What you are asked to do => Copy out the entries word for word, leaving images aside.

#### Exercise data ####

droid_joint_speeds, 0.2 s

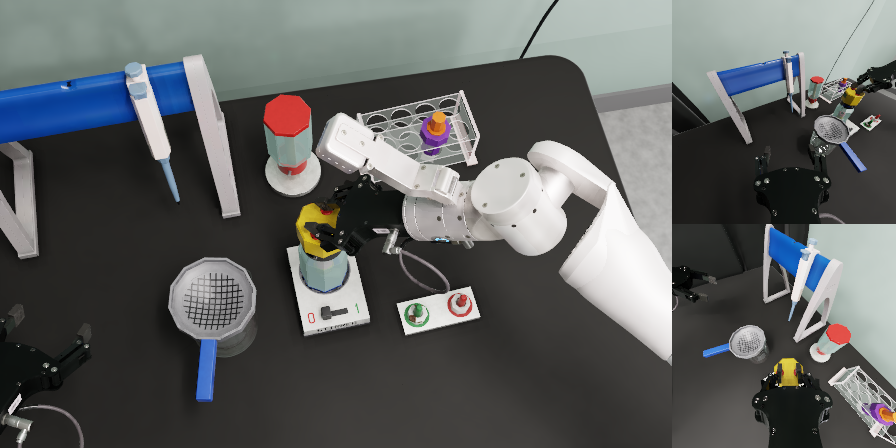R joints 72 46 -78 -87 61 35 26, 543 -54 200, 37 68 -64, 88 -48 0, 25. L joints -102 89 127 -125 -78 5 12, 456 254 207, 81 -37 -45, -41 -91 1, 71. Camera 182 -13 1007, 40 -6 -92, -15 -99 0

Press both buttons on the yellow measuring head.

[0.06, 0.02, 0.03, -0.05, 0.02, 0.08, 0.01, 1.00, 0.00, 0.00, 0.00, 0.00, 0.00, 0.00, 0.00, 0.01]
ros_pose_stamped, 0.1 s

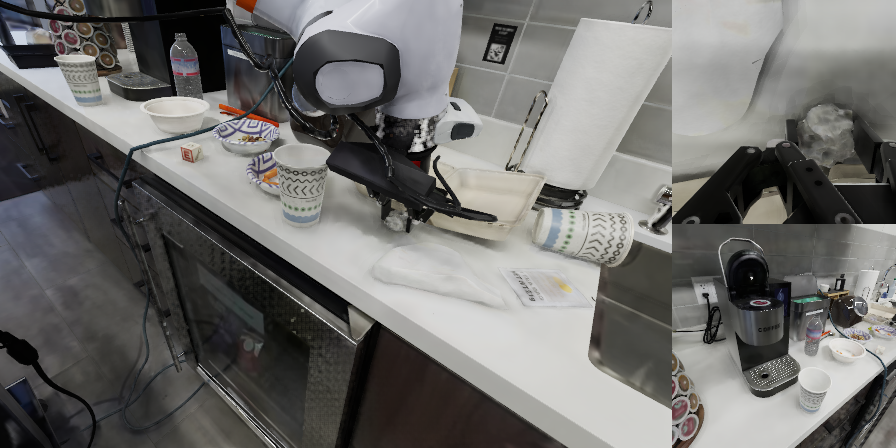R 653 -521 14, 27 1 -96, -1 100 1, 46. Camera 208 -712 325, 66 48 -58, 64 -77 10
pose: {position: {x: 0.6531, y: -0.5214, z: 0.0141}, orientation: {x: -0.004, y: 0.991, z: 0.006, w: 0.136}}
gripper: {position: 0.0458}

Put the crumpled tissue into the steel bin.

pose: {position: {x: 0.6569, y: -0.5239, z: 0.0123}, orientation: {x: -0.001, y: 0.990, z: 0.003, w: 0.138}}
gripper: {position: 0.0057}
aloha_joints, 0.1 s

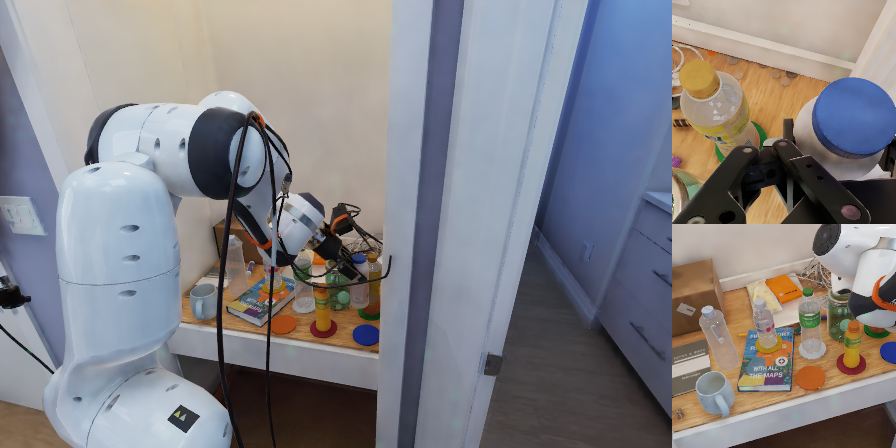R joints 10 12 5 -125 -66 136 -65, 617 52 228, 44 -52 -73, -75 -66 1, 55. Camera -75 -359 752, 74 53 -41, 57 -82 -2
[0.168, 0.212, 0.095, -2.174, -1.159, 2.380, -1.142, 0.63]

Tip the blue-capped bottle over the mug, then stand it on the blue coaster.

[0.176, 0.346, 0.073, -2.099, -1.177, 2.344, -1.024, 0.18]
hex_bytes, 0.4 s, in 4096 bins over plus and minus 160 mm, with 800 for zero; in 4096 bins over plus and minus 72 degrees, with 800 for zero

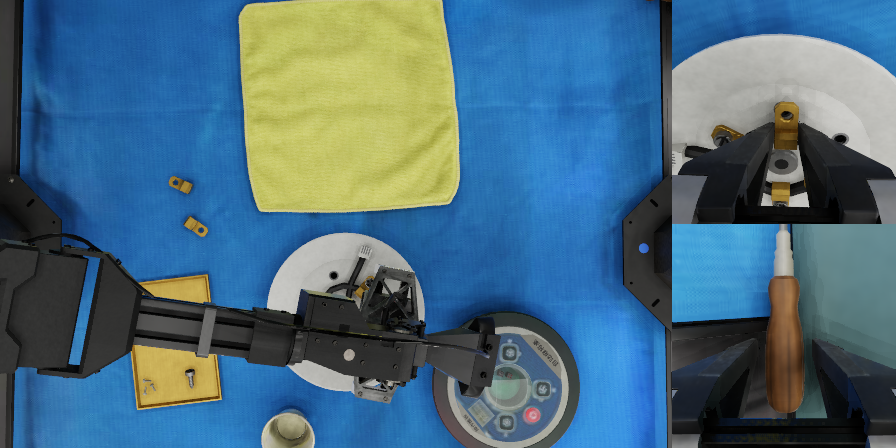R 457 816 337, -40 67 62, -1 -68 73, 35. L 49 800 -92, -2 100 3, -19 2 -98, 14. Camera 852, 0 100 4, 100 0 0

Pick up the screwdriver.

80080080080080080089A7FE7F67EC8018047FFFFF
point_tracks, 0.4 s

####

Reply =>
droid_joint_speeds, 0.2 s

R joints 72 46 -78 -87 61 35 26, 543 -54 200, 37 68 -64, 88 -48 0, 25. L joints -102 89 127 -125 -78 5 12, 456 254 207, 81 -37 -45, -41 -91 1, 71. Camera 182 -13 1007, 40 -6 -92, -15 -99 0

Press both buttons on the yellow measuring head.

[0.06, 0.02, 0.03, -0.05, 0.02, 0.08, 0.01, 1.00, 0.00, 0.00, 0.00, 0.00, 0.00, 0.00, 0.00, 0.01]
ros_pose_stamped, 0.1 s

R 653 -521 14, 27 1 -96, -1 100 1, 46. Camera 208 -712 325, 66 48 -58, 64 -77 10
pose: {position: {x: 0.6531, y: -0.5214, z: 0.0141}, orientation: {x: -0.004, y: 0.991, z: 0.006, w: 0.136}}
gripper: {position: 0.0458}

Put the crumpled tissue into the steel bin.

pose: {position: {x: 0.6569, y: -0.5239, z: 0.0123}, orientation: {x: -0.001, y: 0.990, z: 0.003, w: 0.138}}
gripper: {position: 0.0057}
aloha_joints, 0.1 s

R joints 10 12 5 -125 -66 136 -65, 617 52 228, 44 -52 -73, -75 -66 1, 55. Camera -75 -359 752, 74 53 -41, 57 -82 -2
[0.168, 0.212, 0.095, -2.174, -1.159, 2.380, -1.142, 0.63]

Tip the blue-capped bottle over the mug, then stand it on the blue coaster.

[0.176, 0.346, 0.073, -2.099, -1.177, 2.344, -1.024, 0.18]
hex_bytes, 0.4 s, in 4096 bins over plus and minus 160 mm, with 800 for zero; in 4096 bins over plus and minus 72 degrees, with 800 for zero

R 457 816 337, -40 67 62, -1 -68 73, 35. L 49 800 -92, -2 100 3, -19 2 -98, 14. Camera 852, 0 100 4, 100 0 0

Pick up the screwdriver.

80080080080080080089A7FE7F67EC8018047FFFFF
point_tracks, 0.4 s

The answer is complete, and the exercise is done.